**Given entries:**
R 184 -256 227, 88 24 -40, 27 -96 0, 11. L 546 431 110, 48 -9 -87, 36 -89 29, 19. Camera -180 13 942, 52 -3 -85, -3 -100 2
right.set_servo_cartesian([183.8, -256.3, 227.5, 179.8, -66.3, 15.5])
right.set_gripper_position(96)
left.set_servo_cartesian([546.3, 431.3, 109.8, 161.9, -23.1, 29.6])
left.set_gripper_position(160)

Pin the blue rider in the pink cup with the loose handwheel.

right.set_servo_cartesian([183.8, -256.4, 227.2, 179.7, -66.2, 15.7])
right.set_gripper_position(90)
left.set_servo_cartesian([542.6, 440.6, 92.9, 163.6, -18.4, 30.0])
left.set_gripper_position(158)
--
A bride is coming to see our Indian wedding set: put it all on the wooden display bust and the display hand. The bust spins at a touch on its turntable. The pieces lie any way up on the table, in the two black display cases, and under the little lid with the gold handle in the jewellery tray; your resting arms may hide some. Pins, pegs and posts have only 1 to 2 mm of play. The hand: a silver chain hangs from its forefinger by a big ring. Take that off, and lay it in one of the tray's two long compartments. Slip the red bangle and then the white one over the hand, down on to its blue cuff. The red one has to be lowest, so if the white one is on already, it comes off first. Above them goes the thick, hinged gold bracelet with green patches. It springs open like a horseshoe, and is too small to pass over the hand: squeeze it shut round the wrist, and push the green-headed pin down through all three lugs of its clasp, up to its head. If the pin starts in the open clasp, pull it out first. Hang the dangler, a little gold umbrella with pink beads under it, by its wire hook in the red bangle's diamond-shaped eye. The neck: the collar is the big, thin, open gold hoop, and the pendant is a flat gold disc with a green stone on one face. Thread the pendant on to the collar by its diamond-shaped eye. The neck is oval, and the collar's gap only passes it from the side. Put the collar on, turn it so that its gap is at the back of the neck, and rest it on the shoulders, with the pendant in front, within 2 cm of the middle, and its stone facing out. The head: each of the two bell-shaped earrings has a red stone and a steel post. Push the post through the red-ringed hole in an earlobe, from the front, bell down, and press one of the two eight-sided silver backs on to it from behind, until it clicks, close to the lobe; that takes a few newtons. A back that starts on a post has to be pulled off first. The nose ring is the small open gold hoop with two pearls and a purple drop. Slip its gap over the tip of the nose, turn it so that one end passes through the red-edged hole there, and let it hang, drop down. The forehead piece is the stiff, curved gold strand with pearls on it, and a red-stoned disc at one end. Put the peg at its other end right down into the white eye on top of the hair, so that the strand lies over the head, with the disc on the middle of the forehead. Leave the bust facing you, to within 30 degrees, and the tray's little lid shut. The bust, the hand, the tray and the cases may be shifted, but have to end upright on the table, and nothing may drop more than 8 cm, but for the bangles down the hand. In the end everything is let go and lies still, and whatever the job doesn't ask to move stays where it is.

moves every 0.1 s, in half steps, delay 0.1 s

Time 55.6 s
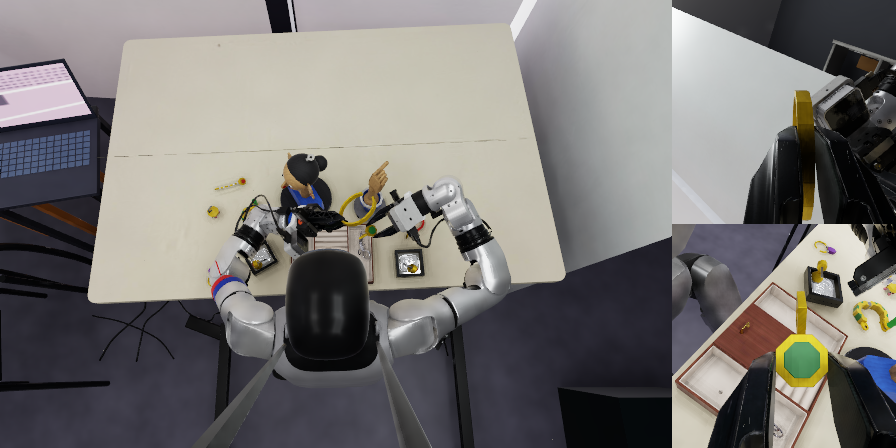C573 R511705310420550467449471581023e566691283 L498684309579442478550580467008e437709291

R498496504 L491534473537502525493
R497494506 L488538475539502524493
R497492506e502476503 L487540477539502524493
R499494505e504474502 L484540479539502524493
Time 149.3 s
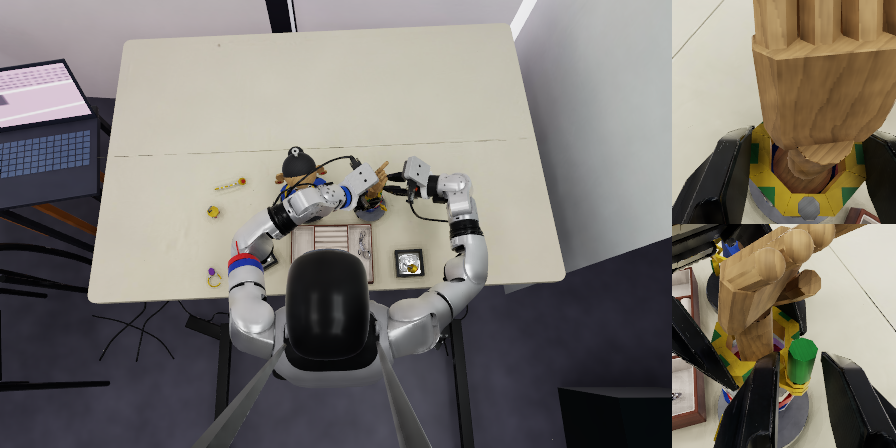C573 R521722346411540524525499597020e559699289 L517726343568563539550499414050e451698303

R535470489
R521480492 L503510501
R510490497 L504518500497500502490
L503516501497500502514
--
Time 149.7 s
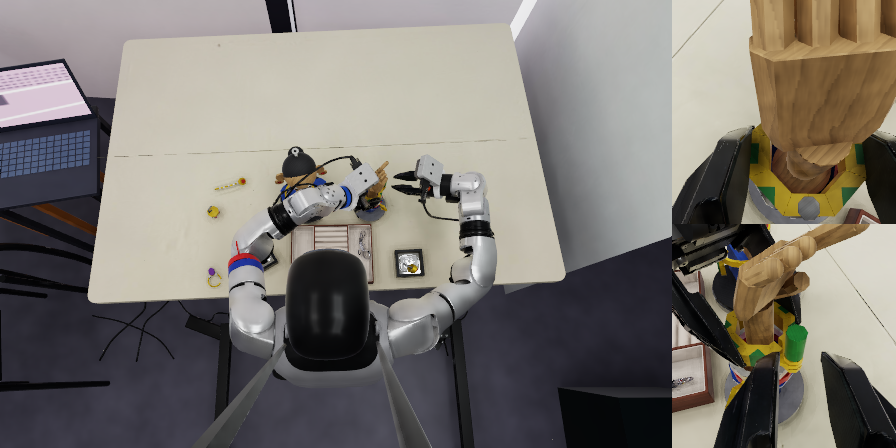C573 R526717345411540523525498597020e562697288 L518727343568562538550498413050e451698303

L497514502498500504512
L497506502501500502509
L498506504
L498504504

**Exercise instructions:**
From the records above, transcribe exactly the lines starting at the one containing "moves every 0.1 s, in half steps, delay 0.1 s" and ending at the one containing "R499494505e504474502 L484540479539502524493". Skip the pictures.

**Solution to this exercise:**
moves every 0.1 s, in half steps, delay 0.1 s

Time 55.6 s
C573 R511705310420550467449471581023e566691283 L498684309579442478550580467008e437709291

R498496504 L491534473537502525493
R497494506 L488538475539502524493
R497492506e502476503 L487540477539502524493
R499494505e504474502 L484540479539502524493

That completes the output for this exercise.